The date column corresponds to the current date. The columns with station names (Austin through California) are a sample of the columns used in the original analysis (for filesize reasons). These are 14 day lag variables (i.e. date - 14 days). There are columns related to weather and sports team schedules.

For simplicity, we have limited our view to the date and station variables.

Creating weights

This data set contains daily information from 2001-01-22 to 2016-08-28. We will pretend that it is January 1st, 2016 and we want to predict the ridership for the remainder of 2016 using the date and station variables as predictors. Without any weighting, all the previous observations would have the same influence on the model. This may not be ideal since some observations appear a long time ago and not be as representative of the future as more recent observations.

We could just use recent observations to fit the model, ensuring that the training data stays as close to the testing data as possible. While a tempting idea, it would throw out a lot of informative data. Instead let us assign a weight to each observation, related to how long ago the observation was taken. This way we are not completely throwing away any observation; we are only giving less weight to data farther in the past.
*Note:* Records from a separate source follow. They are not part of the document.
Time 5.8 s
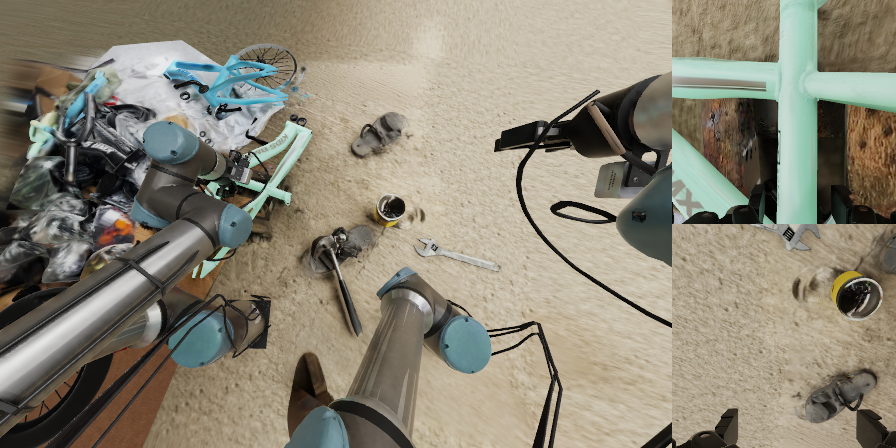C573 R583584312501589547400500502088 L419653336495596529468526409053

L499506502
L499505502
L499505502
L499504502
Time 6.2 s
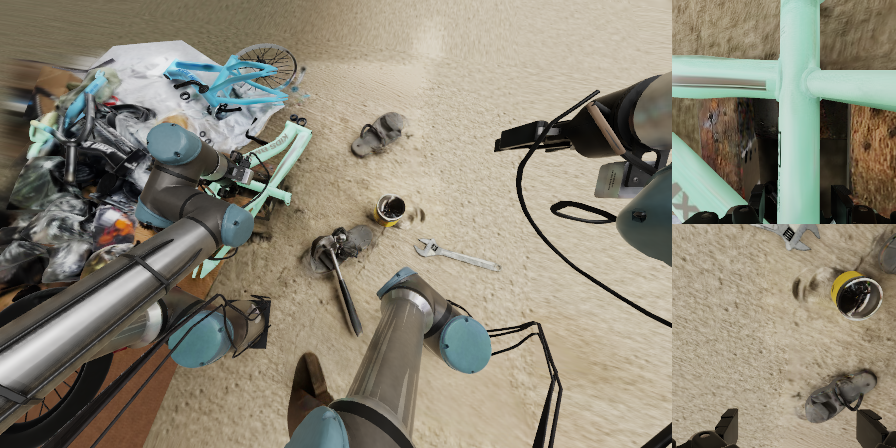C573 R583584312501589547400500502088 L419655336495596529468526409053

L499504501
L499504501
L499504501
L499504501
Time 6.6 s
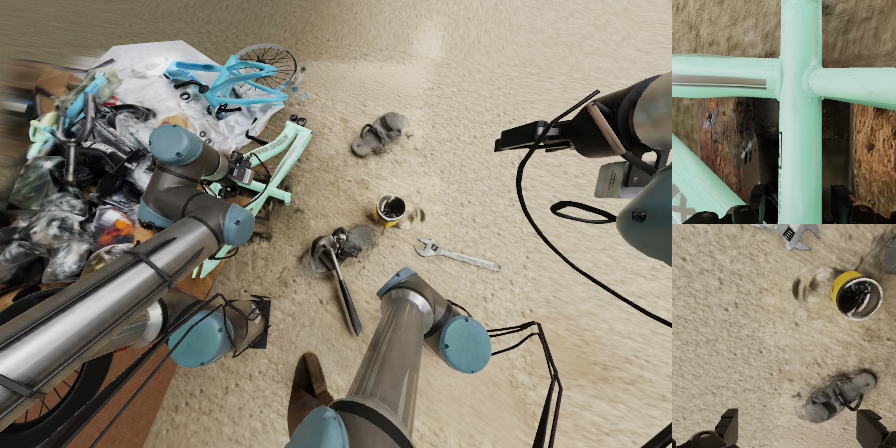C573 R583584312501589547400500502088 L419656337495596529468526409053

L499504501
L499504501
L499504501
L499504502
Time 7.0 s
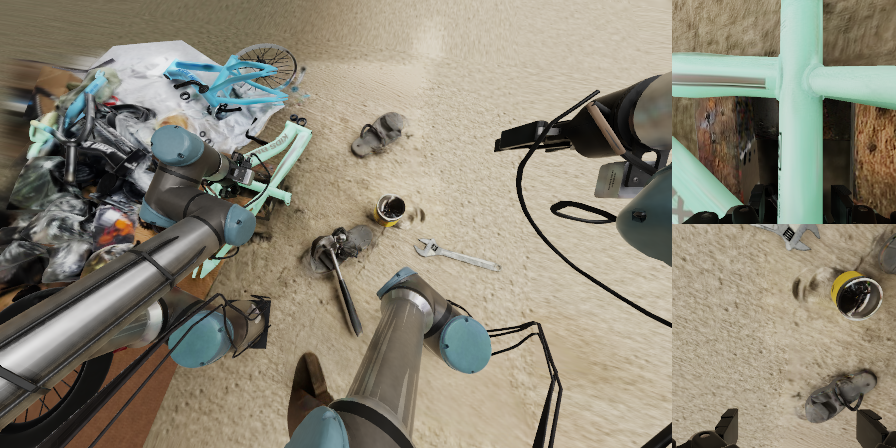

We need to decide on a way to calculate the case weights. The main thing constraint is that the weight cannot be negative, and it would be nice if today was weighted as 1. So we need a function that is 1 when x = 0 and decreasing otherwise. There are many kinds of functions like that, and we will be using this exponential decay function

$$ weight = base ^ x $$

where base is some constant and x is the number of days. To make sure that we select a reasonable base, we need to do some manual testing, starting with looking at how old the oldest observation is.

difftime("2016-01-01", min(Chicago$date))
#> Time difference of 5457 days

Using this information we can visualize the weight curve, to see if we like the value of base.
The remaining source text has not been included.